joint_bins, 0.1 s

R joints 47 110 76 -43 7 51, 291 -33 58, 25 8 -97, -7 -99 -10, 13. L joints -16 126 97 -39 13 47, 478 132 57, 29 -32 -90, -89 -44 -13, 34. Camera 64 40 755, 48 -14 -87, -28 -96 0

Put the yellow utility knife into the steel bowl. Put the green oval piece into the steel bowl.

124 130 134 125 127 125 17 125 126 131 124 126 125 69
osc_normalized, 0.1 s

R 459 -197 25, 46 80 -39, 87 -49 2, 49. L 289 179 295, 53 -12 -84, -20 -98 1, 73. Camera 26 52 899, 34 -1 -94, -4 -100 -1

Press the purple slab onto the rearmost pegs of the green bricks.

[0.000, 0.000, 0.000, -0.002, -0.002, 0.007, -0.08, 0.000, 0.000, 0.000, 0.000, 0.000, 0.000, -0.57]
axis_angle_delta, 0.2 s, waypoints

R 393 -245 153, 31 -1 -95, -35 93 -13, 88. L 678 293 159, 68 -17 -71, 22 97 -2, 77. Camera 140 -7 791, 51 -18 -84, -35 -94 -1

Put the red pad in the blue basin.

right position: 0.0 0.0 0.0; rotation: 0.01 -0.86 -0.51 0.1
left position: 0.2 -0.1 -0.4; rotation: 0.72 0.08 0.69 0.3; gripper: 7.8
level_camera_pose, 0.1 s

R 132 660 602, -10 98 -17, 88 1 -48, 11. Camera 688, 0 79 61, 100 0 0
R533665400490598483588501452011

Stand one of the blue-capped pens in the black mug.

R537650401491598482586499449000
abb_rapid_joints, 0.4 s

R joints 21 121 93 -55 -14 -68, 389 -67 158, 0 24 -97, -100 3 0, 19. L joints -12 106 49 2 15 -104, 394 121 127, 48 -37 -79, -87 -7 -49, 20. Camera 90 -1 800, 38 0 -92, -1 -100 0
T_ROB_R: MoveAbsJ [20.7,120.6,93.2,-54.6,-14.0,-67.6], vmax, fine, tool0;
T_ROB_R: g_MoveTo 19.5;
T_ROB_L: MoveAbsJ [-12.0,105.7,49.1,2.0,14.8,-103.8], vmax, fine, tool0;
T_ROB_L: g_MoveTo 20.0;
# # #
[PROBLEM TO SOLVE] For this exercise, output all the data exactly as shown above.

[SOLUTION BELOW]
joint_bins, 0.1 s

R joints 47 110 76 -43 7 51, 291 -33 58, 25 8 -97, -7 -99 -10, 13. L joints -16 126 97 -39 13 47, 478 132 57, 29 -32 -90, -89 -44 -13, 34. Camera 64 40 755, 48 -14 -87, -28 -96 0

Put the yellow utility knife into the steel bowl. Put the green oval piece into the steel bowl.

124 130 134 125 127 125 17 125 126 131 124 126 125 69
osc_normalized, 0.1 s

R 459 -197 25, 46 80 -39, 87 -49 2, 49. L 289 179 295, 53 -12 -84, -20 -98 1, 73. Camera 26 52 899, 34 -1 -94, -4 -100 -1

Press the purple slab onto the rearmost pegs of the green bricks.

[0.000, 0.000, 0.000, -0.002, -0.002, 0.007, -0.08, 0.000, 0.000, 0.000, 0.000, 0.000, 0.000, -0.57]
axis_angle_delta, 0.2 s, waypoints

R 393 -245 153, 31 -1 -95, -35 93 -13, 88. L 678 293 159, 68 -17 -71, 22 97 -2, 77. Camera 140 -7 791, 51 -18 -84, -35 -94 -1

Put the red pad in the blue basin.

right position: 0.0 0.0 0.0; rotation: 0.01 -0.86 -0.51 0.1
left position: 0.2 -0.1 -0.4; rotation: 0.72 0.08 0.69 0.3; gripper: 7.8
level_camera_pose, 0.1 s

R 132 660 602, -10 98 -17, 88 1 -48, 11. Camera 688, 0 79 61, 100 0 0
R533665400490598483588501452011

Stand one of the blue-capped pens in the black mug.

R537650401491598482586499449000
abb_rapid_joints, 0.4 s

R joints 21 121 93 -55 -14 -68, 389 -67 158, 0 24 -97, -100 3 0, 19. L joints -12 106 49 2 15 -104, 394 121 127, 48 -37 -79, -87 -7 -49, 20. Camera 90 -1 800, 38 0 -92, -1 -100 0
T_ROB_R: MoveAbsJ [20.7,120.6,93.2,-54.6,-14.0,-67.6], vmax, fine, tool0;
T_ROB_R: g_MoveTo 19.5;
T_ROB_L: MoveAbsJ [-12.0,105.7,49.1,2.0,14.8,-103.8], vmax, fine, tool0;
T_ROB_L: g_MoveTo 20.0;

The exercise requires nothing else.